The other advantage of randomness is that it prevents correlating equal values: even if I can't guess someone's password, for instance, I might recognize if the same hashed version appears twice, which might unintentionally leak information about who made a state change.

With sufficient randomness used, the commitment of a value can be stored on the ledger without revealing it.

Randomness and rounds in commitments

Fresh randomness for each commitment is desirable, but in some cases, it is possible to re-use existing randomness by guaranteeing that the data will never be the same for the same randomness. We use this in some of our example applications, where we reuse a secret key as a randomness source, together with a round counter to ensure unlinkability between rounds.

caution

Be careful working with randomness! It's easy to get wrong, and erring on the safe side is generally advisable.

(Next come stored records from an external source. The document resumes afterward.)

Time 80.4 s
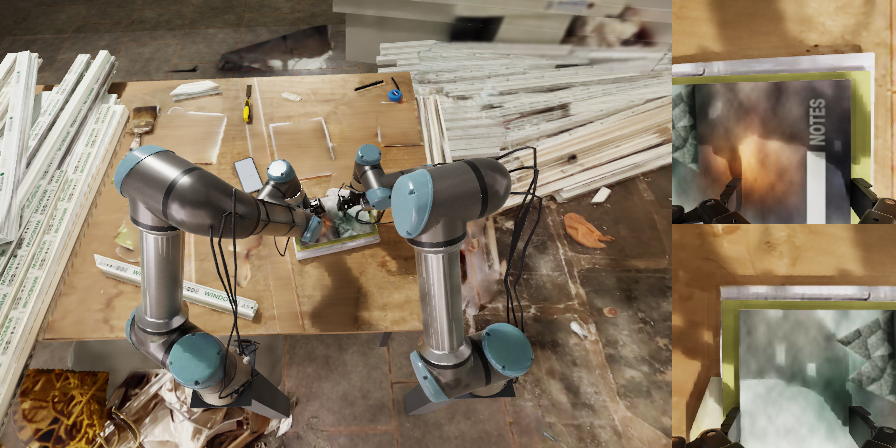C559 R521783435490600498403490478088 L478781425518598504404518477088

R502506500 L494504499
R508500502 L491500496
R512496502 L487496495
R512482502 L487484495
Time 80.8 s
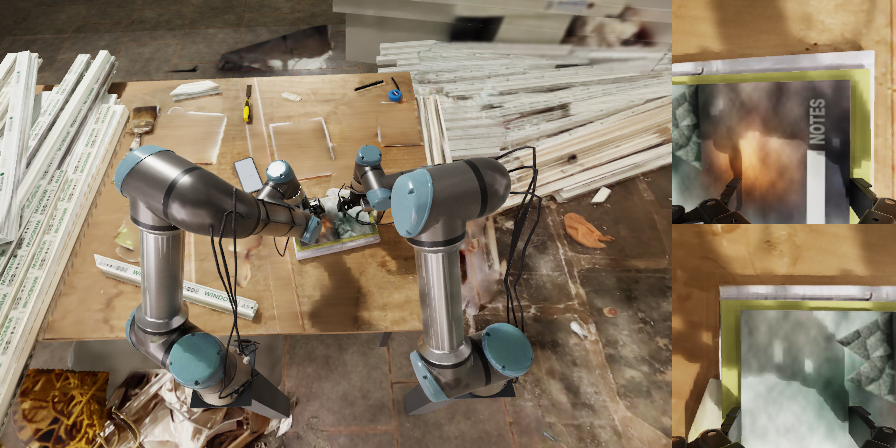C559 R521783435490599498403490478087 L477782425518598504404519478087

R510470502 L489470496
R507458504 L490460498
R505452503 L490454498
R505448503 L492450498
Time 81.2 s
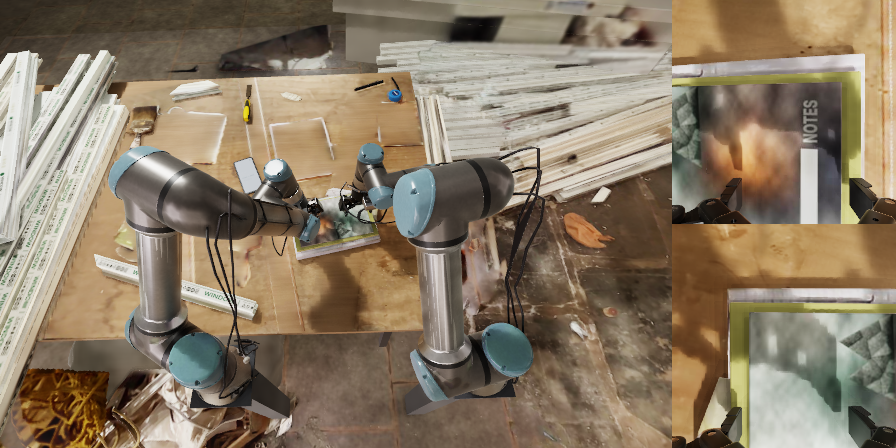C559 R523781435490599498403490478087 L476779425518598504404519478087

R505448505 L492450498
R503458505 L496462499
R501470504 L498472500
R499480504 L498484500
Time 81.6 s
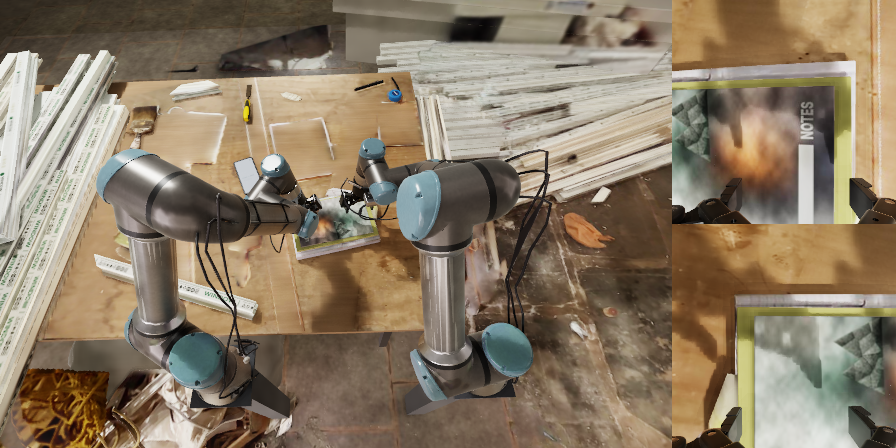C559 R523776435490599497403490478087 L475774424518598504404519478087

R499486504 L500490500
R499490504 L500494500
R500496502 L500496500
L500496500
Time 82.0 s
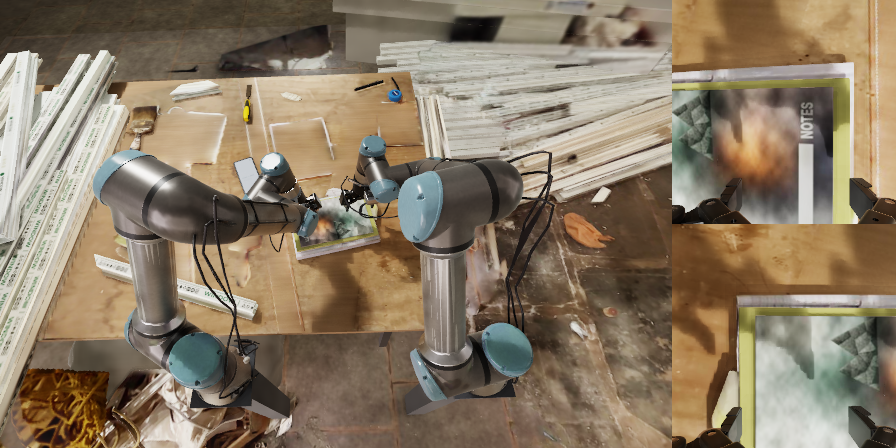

Authenticating with hashes

One of the most useful features of zero-knowledge proofs is that it's possible to emulate signatures just by using hashes in a circuit. That is, just by hashing a secret key and comparing that with a known 'public key', a contract can guarantee that only someone that knows the secret key can continue the transaction. For instance, here's a contract that allows only the creator to use it:

include "std";

witness secret_key(): Bytes[32];

ledger {
organizer: Cell[Bytes[32]];
restrictedCounter: Counter;
constructor() {
ledger.organizer = public_key(secret_key());
}
}

export circuit increment(): Void {
assert ledger.organizer == public_key(secret_key()) "not authorized";
ledger.restrictedCounter.increment(1);
}

circuit public_key(sk: Bytes[32]): Bytes[32] {
return persistent_hash(pad(32, "some-domain-seperator"), sk);
}

Making use of Merkle trees

Merkle trees, exposed in Compact as the MerkleTree[n, T] and HistoricMerkleTree[n, T] types, are a very useful tool for shielding the values contained in a set. Their key feature is making it possible to assert publicly that some value is contained within the MerkleTree, without revealing which value this is.

This goes above and beyond having, for instance, a Set[Bytes[32]] storing commitments and testing if a commitment is inside it, because a MerkleTree does not reveal which entry's membership is proven. This property can be used, for instance, to authorize a set of secret keys to do specific operations, without each operation revealing which key was used to authorize it.

In practice, this works by a circuit proving that it has knowledge of a path to an inserted value in the tree and checking that the hash of this path matches the expected path of the tree.

The Compact standard library and compact JavaScript target ADTs provide tools for these operations. Specifically, examine the MerkleTreePath[n, T] type, the merkle_tree_path_root[n, T]() circuit, and the pathForLeaf() and findPathForLeaf() functions exposed on the MerkleTree/HistoricMerkleTree JavaScript state objects, as described in the ledger data types specification.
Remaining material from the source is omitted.